北上・西和賀

“地域の宝”で疫病退散 神楽団体ら躍動祈りと絆の舞・北上

開幕した「民俗芸能による祈りと絆の舞」。各出演団体が新型コロナの早期終息に祈りを込め躍動している

 「民俗芸能による祈りと絆の舞~まず演(や)るべ!コロナに負けねぞ!~」(北上市民俗芸能協会主催)は12日、市文化交流センターさくらホールで開幕した。コロナ禍で発表の場が失われつつあることから関係者が結束。初日は神楽団体などが熱のこもった舞台を繰り広げ、民俗芸能が“地域の宝”であることを体現しながら疫病退散を祈願した。

 新型コロナウイルスの感染拡大に伴い、民俗芸能の活動停止状態が続いたこと、8月の北上・みちのく芸能まつりが中止になるなど、同協会所属の継承団体にも多くの影響が生じた。

 悶々(もんもん)とする中、関係者からは「やってみるべ」といった声が上がった。
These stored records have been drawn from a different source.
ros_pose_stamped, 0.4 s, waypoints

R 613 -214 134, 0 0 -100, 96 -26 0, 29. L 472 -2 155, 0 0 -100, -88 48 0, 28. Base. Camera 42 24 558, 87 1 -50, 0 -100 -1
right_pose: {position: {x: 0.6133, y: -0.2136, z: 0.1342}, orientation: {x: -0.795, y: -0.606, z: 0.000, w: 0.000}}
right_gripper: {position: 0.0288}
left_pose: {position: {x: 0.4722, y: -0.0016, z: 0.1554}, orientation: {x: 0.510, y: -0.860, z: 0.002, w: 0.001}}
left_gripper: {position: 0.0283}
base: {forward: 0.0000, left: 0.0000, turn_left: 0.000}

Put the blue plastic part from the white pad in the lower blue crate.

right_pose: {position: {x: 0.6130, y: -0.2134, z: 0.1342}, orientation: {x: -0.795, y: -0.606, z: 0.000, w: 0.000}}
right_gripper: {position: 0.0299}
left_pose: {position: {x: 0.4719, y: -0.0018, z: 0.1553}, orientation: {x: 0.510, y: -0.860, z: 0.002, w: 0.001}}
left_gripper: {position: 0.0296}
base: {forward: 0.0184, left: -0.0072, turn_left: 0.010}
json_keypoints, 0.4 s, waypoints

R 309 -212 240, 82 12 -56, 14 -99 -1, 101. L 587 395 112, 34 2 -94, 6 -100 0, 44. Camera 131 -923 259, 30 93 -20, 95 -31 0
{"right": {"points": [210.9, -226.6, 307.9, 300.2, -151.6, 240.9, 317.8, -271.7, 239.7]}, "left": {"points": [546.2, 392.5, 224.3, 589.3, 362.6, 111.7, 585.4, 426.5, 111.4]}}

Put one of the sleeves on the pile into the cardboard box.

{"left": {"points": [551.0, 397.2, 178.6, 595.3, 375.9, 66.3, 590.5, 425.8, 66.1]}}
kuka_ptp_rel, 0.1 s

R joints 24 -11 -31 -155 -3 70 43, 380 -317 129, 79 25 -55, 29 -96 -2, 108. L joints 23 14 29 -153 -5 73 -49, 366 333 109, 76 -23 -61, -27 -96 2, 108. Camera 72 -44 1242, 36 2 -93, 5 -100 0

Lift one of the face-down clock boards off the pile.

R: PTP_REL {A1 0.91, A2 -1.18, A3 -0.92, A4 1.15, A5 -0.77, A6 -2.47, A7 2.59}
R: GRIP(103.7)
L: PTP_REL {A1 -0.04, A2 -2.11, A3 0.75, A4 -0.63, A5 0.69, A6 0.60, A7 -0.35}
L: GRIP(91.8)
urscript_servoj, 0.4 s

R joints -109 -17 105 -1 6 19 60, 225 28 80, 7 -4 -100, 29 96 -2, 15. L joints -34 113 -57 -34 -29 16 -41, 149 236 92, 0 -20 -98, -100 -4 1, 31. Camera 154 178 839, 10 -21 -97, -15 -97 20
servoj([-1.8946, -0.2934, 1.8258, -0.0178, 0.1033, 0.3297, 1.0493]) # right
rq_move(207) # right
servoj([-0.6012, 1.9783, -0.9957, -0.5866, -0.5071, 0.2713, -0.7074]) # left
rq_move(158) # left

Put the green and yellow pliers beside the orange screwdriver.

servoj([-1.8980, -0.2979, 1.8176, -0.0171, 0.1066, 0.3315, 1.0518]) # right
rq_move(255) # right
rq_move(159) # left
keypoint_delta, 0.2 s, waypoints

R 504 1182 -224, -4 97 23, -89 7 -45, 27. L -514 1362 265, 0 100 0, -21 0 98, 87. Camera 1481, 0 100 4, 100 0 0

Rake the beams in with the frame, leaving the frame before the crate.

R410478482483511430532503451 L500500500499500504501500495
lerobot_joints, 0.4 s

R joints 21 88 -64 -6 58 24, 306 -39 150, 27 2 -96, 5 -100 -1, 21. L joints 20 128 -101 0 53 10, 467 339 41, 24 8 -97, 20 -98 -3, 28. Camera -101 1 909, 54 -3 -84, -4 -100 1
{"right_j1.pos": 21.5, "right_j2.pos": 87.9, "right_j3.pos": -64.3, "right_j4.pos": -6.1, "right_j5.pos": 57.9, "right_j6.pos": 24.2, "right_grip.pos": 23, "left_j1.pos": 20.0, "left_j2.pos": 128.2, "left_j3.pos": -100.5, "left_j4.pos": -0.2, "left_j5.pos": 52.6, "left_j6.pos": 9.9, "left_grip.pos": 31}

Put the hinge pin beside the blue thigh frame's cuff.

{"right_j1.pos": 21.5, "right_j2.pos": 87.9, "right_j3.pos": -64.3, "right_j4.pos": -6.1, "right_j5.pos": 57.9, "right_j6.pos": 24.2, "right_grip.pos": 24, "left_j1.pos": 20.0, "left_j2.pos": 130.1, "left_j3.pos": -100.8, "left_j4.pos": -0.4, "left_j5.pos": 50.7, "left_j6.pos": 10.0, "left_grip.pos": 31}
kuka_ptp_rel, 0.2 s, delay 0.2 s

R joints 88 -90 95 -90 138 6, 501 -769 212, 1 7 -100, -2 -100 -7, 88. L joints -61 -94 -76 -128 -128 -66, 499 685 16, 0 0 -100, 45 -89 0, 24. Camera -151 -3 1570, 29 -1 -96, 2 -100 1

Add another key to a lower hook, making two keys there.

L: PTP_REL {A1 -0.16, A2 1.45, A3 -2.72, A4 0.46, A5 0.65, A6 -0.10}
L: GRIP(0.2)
民俗芸能が置かれている現状、社会状況の変化を踏まえて検討を重ね、入場制限や感染防止対策を徹底した上で開催することを決めた。

 会場を訪れる関係者はマスク着用をはじめ、手指消毒や検温をしたほか、ホールの来場人数を制限。整理券を兼ねた入場チェックシートには住所と氏名、電話番号、発熱の有無など健康状態を記入してもらった。

 初日のオープニングは、活動22年目の黒岩太鼓が登場。戦いの神「阿修羅神」をイメージして作曲された「阿打夢(あだむ)」を演奏し、無になって打つことに徹してステージの幕開けを飾った。

 和賀大乗神楽による「荒神」や早池峰岳流更木神楽の「鶏舞」、これ以降も各神楽団体が舞台上で躍動し、五穀豊穣(ほうじょう)や家内安全、さらには新型コロナの早期終息にも祈りを込めた。

 開催実現に向けて奔走した同協会の菅原晃理事長(73)は「やりたいのにやれない、踊りたいのに踊れない。みんなうずうずしていた」と吐露。感染防止対策を万全にした上で、「このコロナ禍でも『発表会をやろう』という私たちの意気込みを感じ取ってもらえれば」と思いを強める。

 13日には鬼剣舞や神楽団体などが舞台を彩る。